Economist Simon Johnson says "no."
The most likely candidate to run the IMF (of which Johnson was once chief economist) is Christine LaGarde, the very smart, articulate French finance minister. LaGarde is doing a tour de monde at the moment, trying to guarantee her elevation to the managing directorship of the IMF.
Bad choice, says Johnson. Not so much LaGarde personally as LaGarde as representative of a nation which, among other European nations to use IMF funds to cover their own, um, political liabilities. The US, which is a major contributor of funds to the IMF would once against find itself putting American taxpayers' money into an iffy use of those funds.
Think of the IMF as -- this is how Johnson describes it --" essentially a credit union owned by 187 countries – with voting based on ownership shares that reflect relative economic size."
The European Union “owns” about 30 percent of IMF, so 70 percent of any money at risk belongs to other countries: about 17 percent US, 7 percent Japan, 35 percent emerging markets, plus some more mixed sets of countries. The managing director of the IMF is the impresario of any bailout. The big decisions must be negotiated with all significant stakeholders but this still leaves enormous scope for discretion.

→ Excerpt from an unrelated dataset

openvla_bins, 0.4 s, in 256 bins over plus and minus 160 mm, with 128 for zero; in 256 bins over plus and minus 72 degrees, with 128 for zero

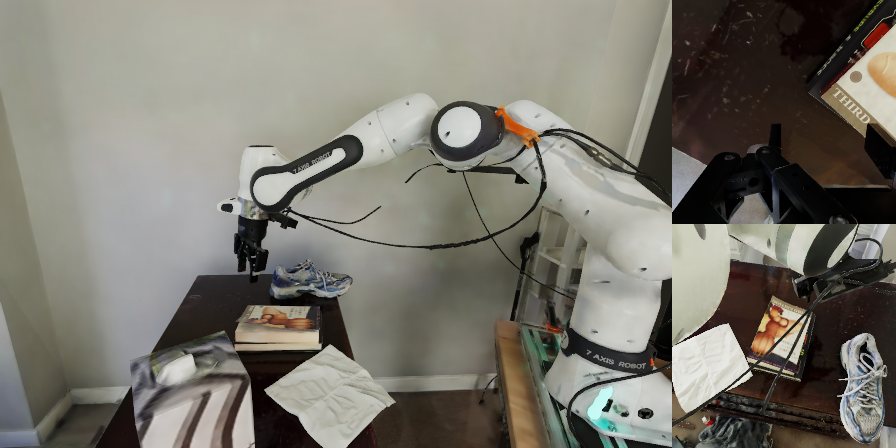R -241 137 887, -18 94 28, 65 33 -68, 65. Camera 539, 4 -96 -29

If Ms. Lagarde becomes managing director she can directly influence the terms of IMF involvement – and based on her negotiating position to date within the eurozone, we can presume she will lean towards more money, easier terms, and above all no losses for the banks that made foolish loans.
Right now, France (and other European countries) want to put Greece back on an even keel. But they don't want to risk the political consequences if they're forced to make their own taxpayers pay for it. How much nicer to have LaGarde in the IMF to "guide" a decision to make American taxpayers -- along with other non-Euro countries -- pay the tab.
The French want to sway decision-making at the IMF in order to use US, Japanese, and poorer countries’ money to conceal from their own electorate that the eurozone structure has led all its members into serious fiscal jeopardy – some borrowed heavily, while others let their banks lend irresponsibly and thus created a large contingent liability.
The best way to hide the true cost is to have other people’s taxpayers foot the bill, preferably with the least possible transparency. There is a lot at stake for eurozone politicians. Ms. Lagarde will run the IMF.
Simon Johnson was interviewed about this today on NPR. He also writes about it in his blog. "Baseline Scenario."